Yao Yuntao, Liu Yifan, Lu Bingnan, Ji Guo, Wang Lei, Dong Keqin, Zhao Zihui, Lyu Donghao, Wei Maodong, Tu Siqi, Lyu Xukun, Li Yuanan, Huang Runzhi, Zhou Wang, Xu Guofeng, Pan Xiuwu, Cui Xingang
Department of Urology, Xinhua Hospital Affiliated to Shanghai Jiao Tong University School of Medicine, Shanghai, 200092, China.
Department of Pathology, Shanghai Tenth People's Hospital, Tongji University School of Medicine, Shanghai, China.
Cell Oncol (Dordr). 2024 Dec 23. doi: 10.1007/s13402-024-01030-9.
Renal cell carcinoma (RCC), exhibiting remarkable heterogeneity, can be highly infiltrated by regulatory T cells (Tregs). However, the relationship between Treg and the heterogeneity of RCC remains to be explored.
We acquired single-cell RNA-seq profiles and 537 bulk RNA-seq profiles of TCGA-KIRC cohort. Through clustering, monocle2 pseudotime and prognostic analyses, we identified Treg states-related prognostic genes (TSRPGs), then constructing the RCC Treg states-related prognostic classification (RCC-TSC). We also explored its prognostic significance and multi-omics landmarks. Additionally, we utilized correlation analysis to establish regulatory networks, and predicted candidate inhibitors. More importantly, in Xinhua cohort of 370 patients with kidney neoplasm, we used immunohistochemical (IHC) staining for classification, then employing statistical analyses including Chi-square tests and multivariate Cox proportional hazards regression analysis to explore its clinical relevance.

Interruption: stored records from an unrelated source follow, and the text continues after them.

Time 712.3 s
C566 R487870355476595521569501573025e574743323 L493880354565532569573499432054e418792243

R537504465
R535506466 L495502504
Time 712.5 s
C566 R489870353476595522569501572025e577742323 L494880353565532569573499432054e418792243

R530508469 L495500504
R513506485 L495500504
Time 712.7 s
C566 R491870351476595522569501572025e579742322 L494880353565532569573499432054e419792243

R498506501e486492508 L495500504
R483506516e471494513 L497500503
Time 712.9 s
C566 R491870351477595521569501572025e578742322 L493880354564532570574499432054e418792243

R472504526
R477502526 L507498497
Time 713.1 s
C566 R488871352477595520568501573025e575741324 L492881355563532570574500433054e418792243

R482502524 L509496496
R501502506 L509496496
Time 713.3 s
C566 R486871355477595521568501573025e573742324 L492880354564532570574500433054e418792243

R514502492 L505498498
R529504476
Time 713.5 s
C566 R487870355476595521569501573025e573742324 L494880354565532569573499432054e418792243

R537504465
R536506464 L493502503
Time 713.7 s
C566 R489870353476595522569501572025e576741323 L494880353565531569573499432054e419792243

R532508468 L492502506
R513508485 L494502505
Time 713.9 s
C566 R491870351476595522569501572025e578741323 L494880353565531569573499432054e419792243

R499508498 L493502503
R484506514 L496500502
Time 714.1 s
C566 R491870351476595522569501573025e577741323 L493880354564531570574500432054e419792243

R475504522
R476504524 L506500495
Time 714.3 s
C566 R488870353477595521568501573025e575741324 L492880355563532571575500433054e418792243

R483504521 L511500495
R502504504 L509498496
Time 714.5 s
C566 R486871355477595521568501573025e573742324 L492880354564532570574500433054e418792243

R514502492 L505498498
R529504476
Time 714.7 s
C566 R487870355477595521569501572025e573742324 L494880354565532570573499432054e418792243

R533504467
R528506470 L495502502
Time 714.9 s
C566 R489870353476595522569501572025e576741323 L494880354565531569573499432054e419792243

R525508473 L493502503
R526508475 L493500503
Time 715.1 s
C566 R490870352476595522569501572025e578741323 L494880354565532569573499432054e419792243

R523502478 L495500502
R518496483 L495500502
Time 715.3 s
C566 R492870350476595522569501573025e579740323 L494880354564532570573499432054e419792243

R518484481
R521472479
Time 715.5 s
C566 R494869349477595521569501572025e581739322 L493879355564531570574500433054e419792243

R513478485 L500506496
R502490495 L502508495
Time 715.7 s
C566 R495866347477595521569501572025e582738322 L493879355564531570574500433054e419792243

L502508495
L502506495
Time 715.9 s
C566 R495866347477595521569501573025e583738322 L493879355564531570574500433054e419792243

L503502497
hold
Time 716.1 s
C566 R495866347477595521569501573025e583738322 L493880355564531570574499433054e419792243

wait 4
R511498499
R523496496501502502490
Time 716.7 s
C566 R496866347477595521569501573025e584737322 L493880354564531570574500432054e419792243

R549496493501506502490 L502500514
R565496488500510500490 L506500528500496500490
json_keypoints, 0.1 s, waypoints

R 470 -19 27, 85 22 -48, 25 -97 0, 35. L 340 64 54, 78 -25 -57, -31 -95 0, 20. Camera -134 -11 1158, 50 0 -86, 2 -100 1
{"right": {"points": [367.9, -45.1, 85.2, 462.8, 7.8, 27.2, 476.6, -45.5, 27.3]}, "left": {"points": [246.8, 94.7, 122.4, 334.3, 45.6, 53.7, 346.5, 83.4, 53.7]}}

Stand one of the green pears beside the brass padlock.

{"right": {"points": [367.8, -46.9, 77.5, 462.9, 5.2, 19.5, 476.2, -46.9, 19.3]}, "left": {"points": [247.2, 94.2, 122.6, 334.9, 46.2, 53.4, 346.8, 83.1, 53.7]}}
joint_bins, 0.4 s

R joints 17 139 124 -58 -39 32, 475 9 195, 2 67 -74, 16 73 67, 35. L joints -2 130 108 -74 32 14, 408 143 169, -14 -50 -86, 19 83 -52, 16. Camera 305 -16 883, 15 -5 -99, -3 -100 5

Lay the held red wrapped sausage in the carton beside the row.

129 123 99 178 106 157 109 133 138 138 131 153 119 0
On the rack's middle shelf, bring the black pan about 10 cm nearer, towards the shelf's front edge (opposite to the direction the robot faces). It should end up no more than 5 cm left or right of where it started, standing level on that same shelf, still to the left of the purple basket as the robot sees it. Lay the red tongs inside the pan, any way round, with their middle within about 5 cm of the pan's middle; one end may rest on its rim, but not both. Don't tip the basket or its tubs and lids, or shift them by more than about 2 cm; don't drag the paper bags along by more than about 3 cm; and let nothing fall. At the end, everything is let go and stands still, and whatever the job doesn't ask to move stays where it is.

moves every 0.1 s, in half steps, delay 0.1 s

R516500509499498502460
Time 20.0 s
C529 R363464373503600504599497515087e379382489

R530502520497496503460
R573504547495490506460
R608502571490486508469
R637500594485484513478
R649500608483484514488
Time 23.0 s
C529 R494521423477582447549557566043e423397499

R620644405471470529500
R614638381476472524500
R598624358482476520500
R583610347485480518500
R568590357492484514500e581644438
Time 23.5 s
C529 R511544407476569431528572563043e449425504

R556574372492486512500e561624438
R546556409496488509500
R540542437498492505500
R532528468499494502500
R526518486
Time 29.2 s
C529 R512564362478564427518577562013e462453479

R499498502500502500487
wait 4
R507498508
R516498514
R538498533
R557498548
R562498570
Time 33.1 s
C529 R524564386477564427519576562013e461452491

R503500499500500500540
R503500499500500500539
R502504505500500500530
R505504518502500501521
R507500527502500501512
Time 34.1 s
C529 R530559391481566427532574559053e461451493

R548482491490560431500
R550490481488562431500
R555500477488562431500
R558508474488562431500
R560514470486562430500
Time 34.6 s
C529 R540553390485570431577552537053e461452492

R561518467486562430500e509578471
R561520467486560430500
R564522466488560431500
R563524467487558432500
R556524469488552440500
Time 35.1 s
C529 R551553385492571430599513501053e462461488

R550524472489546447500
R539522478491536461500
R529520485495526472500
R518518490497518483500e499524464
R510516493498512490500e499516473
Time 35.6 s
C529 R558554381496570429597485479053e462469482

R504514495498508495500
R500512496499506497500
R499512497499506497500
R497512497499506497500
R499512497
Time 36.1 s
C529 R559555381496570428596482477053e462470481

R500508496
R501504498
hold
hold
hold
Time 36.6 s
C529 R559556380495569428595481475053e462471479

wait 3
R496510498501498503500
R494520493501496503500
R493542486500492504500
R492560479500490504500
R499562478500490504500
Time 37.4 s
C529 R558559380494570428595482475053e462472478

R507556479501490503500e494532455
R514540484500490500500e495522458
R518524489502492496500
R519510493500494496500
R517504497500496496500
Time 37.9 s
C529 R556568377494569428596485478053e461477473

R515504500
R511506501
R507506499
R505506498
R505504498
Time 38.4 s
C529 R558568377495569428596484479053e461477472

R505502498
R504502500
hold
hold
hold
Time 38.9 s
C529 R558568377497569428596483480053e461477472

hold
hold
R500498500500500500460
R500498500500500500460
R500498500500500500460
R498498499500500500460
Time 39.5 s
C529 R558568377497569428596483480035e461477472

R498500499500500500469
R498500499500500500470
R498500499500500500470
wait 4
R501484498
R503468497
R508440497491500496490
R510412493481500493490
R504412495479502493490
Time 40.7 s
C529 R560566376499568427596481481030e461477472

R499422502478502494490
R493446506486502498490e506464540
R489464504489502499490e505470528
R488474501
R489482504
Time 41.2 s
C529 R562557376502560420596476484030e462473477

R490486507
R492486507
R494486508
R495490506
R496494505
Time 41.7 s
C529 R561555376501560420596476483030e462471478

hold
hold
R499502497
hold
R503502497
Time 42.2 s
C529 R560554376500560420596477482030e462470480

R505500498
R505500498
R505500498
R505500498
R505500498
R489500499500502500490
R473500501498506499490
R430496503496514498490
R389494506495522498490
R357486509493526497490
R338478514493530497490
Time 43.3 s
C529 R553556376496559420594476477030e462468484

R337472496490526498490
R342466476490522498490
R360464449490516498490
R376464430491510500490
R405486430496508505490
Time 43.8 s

We defined 44 TSRPGs in four different monocle states, and identified high immune infiltration RCC (HIRC, LAG3+, Mki67+) as the highly exhausted subtype with the worst prognosis in RCC-TSC (p < 0.001). BATF-LAG3-immune cells axis might be its underlying metastasis-related mechanism. Immunotherapy and inhibitors including sunitinib potentially conferred best therapeutic effects for HIRC. Furthermore, we successfully validated HIRC subtype as an independent prognostic factor within the Xinhua cohort (OS, HR = 16.68, 95% CI = 1.88-148.1, p = 0.011; PFS, HR = 4.43, 95% CI = 1.55-12.6, p = 0.005).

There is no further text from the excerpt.